- Also known as: Safety First!
- Genre: Variety, Infotainment
- Written by: Lee Hyun-joo, Yoon Yung-kyung, Kim Hye-jung, Jung Ji-hyun, Lee Seo-eon, Park Kyung-jin, Park Min-jung, Sim Pyeong-eon
- Starring: Kim Jong-kook Lee Sang-hun Shin Dong-woo Park Jun-gyu Yu Jae-hwan
- Country of origin: South Korea
- Original language: Korean
- No. of seasons: 1
- No. of episodes: 527

Production
- Executive producer: Lee Hwang-sun
- Producers: Heo Joo-yung, Park Hyun-jin, Koo Min-jung
- Running time: 60 minutes
- Production company: KOEN MEDIA

Original release
- Network: KBS 2TV
- Release: July 9, 2005 (1, First) – April 11, 2016 (527, Final)

= Crisis Escape No. 1 =

South Korean television series

Crisis Escape No. 1 is a 2005 South Korean television program.
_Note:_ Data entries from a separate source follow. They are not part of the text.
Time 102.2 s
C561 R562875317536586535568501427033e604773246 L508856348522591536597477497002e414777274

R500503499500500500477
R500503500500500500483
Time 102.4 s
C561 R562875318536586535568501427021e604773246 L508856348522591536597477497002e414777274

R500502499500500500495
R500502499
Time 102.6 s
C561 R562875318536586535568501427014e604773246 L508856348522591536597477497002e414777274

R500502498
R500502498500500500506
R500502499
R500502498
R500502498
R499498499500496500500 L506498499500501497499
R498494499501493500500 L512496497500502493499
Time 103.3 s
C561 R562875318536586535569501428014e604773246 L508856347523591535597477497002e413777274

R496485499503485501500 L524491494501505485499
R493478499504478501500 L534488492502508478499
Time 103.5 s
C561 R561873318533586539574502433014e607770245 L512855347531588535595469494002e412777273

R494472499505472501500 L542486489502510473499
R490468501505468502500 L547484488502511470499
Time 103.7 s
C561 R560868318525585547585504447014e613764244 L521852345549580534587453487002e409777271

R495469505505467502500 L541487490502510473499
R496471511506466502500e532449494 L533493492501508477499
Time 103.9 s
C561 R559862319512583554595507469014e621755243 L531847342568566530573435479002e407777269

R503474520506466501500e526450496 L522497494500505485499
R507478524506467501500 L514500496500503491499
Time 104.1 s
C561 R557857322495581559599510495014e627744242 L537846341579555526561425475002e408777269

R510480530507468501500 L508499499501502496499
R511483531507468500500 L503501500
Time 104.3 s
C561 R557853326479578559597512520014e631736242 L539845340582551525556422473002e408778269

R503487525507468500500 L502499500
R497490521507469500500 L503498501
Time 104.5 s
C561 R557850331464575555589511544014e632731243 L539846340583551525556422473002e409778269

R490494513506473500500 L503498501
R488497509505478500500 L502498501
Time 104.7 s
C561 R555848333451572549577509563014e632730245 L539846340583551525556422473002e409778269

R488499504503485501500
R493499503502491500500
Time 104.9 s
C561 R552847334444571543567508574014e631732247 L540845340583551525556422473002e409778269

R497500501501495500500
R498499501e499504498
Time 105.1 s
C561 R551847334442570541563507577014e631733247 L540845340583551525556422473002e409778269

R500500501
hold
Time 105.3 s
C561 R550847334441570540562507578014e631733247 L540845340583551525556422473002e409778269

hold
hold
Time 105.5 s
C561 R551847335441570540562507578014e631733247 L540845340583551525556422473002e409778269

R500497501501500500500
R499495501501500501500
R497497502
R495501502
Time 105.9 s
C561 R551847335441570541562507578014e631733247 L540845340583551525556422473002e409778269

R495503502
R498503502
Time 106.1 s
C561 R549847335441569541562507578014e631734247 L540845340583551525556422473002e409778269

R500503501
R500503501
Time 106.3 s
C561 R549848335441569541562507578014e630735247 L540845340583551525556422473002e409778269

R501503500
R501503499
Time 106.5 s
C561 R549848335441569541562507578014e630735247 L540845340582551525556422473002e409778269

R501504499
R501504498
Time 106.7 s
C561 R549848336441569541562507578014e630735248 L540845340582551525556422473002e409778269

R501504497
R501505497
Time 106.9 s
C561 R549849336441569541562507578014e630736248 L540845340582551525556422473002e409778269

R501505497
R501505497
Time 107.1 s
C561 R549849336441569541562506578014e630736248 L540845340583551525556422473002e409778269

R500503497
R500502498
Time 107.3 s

It aired on KBS 2TV on Monday at 20:55 from July 9, 2005 to April 11, 2016.

The shows aims to inform its viewers about how to overcome various crises that they may encounter in their lives, and claims they will make everyone experts at safety. It not only discusses crises such as natural disasters, it covers the topic of daily crises and how to avoid them, as well as overcoming them.